Потом все мы стремительно окунулись в уединение — мы с мачехой взялись за книги, папа — за свои пустяковые дела. Похоже, я стал больше нравиться отцу. Быть может, я и не был таким сыном, какого бы ему хотелось иметь, зато был таким, какого он заслуживал — терпеливым, чутким, любящим книги, как он — работу, необщительным благодаря одиночеству, как он — благодаря своей мизантропии, — сыном, с которым он лучше всего, хотя и наименее откровенно, мог общаться с помощью записи концерта, до глубокой ночи, а то и до рассвета, оглашавшей весь дом.
Меня вновь поселили в моей комнате. Мы ужинали очень поздно, после чего отдавались громогласной и долгой ночи. Отец работал за письменным столом. Мы были тремя фантазерами, радостно предававшимися размышлениям каждый в своей комнатенке. Шум счетной машинки, подпрыгивающей на своих металлических колесиках. Аромат горящих сосновых дров. Удивительная четкость и прекрасное настроение, с которыми, сменяя друг друга, вели мелодию рояль и кларнет. Наконец — сладковатый запах трубки. Отец спускался в подвал, который был возвращен его псу. Сквозь воздушный фильтр до меня доносился его голос: «Ну что, Дружок? Скажи, что случилось? Мне ты можешь сказать».

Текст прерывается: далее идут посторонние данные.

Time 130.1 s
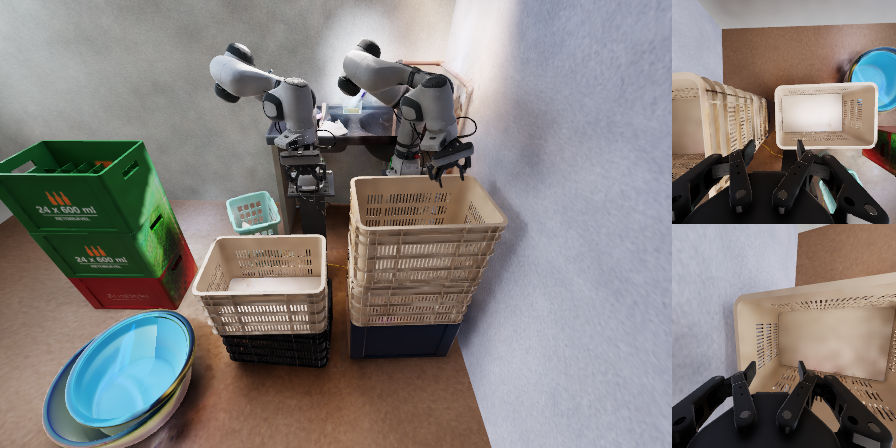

Потом, неожиданно, он пригласил меня погулять вместе с ними. Было необычайно холодно — осень впервые напомнила о себе, — и отец надел нелепую синюю шапку с козырьком и наушниками и мешковатое коричневое пальто, которое спереди застегивалось на молнию. Стоило нам остановиться, как мы оказывались закутанными в плащ сладковатого дыма — точно переодетый король со своим фаворитом, которые удрали из дворца, дабы побывать на сельской ярмарке. Ни отец, ни Дружок никуда не спешили. Мы останавливались у каждого куста, у каждого мусорного ящика позади каждого притихшего, погруженного во тьму коттеджа. Так мы дошли до безлюдного поселка: магазин, почта, судоремонтная мастерская. На подмостях лежал перевернутый быстроходный катер с покрытым белыми чешуйками днищем, которое нуждалось в чистке песком и покраске. О флагшток у почты с грохотом билась цепь. Мимо проехала женщина в белом чепчике медсестры, больше машин мы не видели.
Мы тронулись в обратный путь. С приближением рассвета защебетали птицы и принялись трепетать на ветру листья берез. У края отлогого берега постепенно приобрело очертания, а потом и цвет, озеро. Из-за какой-то двери на нас тявкнула невидимая собака, и Дружка обуяло любопытство. «Что случилось? Скажи мне. Мне ты можешь сказать. Что случилось, Дружок?»
По мере того как солнце, точно возвращающаяся в тело жизнь, вновь обретало власть над миром, луч отцовского фонарика делался все более тусклым, и вскоре его уже поглотила прозрачность того, что было неведомо вновь.